New York metro adjustment continues to lag the national average
We do not have data for Manhattan but rather northern New Jersey and Long
Island. The rent-buy gap did not expand as rapidly in these markets as it did in
California and Florida, but it did widen considerably (see Figure 10). Long Island
continues to trail the rapid rent-buy trend reversal. In 1999, rent as a percentage of
ATMP was 108.1%. In 2Q09, this figure was 72.3%. Similarly, rent as a
percentage of ATMP in Northern New Jersey was 85.3% in 1999 versus 72.2% in
2Q09.
What happens if rents and home prices decline?
Over the last six quarters falling home prices have been the primary factor in
closing the rent-buy gap.

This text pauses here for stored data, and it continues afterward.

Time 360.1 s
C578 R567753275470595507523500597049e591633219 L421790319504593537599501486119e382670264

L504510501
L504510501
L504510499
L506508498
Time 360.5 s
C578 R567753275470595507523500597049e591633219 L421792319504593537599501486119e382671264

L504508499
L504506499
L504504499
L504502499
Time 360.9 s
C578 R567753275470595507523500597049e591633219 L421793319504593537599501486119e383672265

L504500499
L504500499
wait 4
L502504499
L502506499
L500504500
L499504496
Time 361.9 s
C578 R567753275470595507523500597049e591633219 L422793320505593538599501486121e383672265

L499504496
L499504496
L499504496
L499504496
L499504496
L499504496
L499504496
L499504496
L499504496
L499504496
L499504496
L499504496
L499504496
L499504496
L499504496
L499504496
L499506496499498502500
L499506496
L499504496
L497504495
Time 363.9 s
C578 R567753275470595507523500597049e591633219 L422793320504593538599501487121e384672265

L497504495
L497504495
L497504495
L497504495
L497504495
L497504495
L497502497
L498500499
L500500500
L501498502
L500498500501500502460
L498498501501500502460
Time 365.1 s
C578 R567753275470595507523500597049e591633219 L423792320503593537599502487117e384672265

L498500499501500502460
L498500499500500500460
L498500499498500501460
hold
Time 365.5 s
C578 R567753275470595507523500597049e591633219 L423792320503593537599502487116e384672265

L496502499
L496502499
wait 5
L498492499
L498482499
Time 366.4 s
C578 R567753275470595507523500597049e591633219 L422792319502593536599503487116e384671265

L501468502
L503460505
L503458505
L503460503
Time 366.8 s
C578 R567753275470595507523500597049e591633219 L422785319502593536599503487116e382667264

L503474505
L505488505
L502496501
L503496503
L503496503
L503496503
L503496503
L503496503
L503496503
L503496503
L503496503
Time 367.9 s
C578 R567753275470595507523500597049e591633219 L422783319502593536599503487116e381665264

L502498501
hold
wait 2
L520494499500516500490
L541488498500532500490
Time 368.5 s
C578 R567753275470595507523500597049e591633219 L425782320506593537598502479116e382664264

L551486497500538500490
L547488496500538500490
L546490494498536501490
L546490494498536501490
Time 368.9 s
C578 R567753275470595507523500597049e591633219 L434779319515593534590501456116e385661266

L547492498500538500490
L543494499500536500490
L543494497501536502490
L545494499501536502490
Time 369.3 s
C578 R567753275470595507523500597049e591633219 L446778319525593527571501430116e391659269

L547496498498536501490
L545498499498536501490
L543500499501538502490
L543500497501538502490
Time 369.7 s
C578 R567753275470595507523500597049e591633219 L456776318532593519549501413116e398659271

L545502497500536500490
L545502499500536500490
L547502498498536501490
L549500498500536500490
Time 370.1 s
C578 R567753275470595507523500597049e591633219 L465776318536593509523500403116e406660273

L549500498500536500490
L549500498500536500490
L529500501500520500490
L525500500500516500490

Looking ahead, we’ve prepared a “pro forma” analysis to
reflect the still fragile economy. With home prices seasonally at their strongest in
2Q, our pro forma assumes a 10% drop in home prices across the board, a 4.50%
mortgage rate, and a 10% decline in rents. Under this scenario, the vast majority
of the markets we have analyzed would return to theoretical equilibrium. However,
as we’ve seen with multiple markets, just because a market reaches equilibrium
does not mean it will stabilize. If people believe a home is a depreciating asset,
people will pay a premium to rent.
Other affordability metrics might be overstating how cheap homes are
Popular affordability metrics such as the National Association of Realtors’ have led
most investors to believe that homes are cheap by historical standards. Our rentbuy
analysis argues otherwise (see Figure 12). That’s not to say that affordability
hasn’t improved dramatically – it has; however, it is simply back in line with earlier
periods as opposed to being at all time highs. The different conclusions stem from
different methodologies. We think our methodology paints the correct picture,
because 1) it uses a more appropriate mortgage rate, 2) it takes into account
trends in the rental market and 3) it is based on local level data.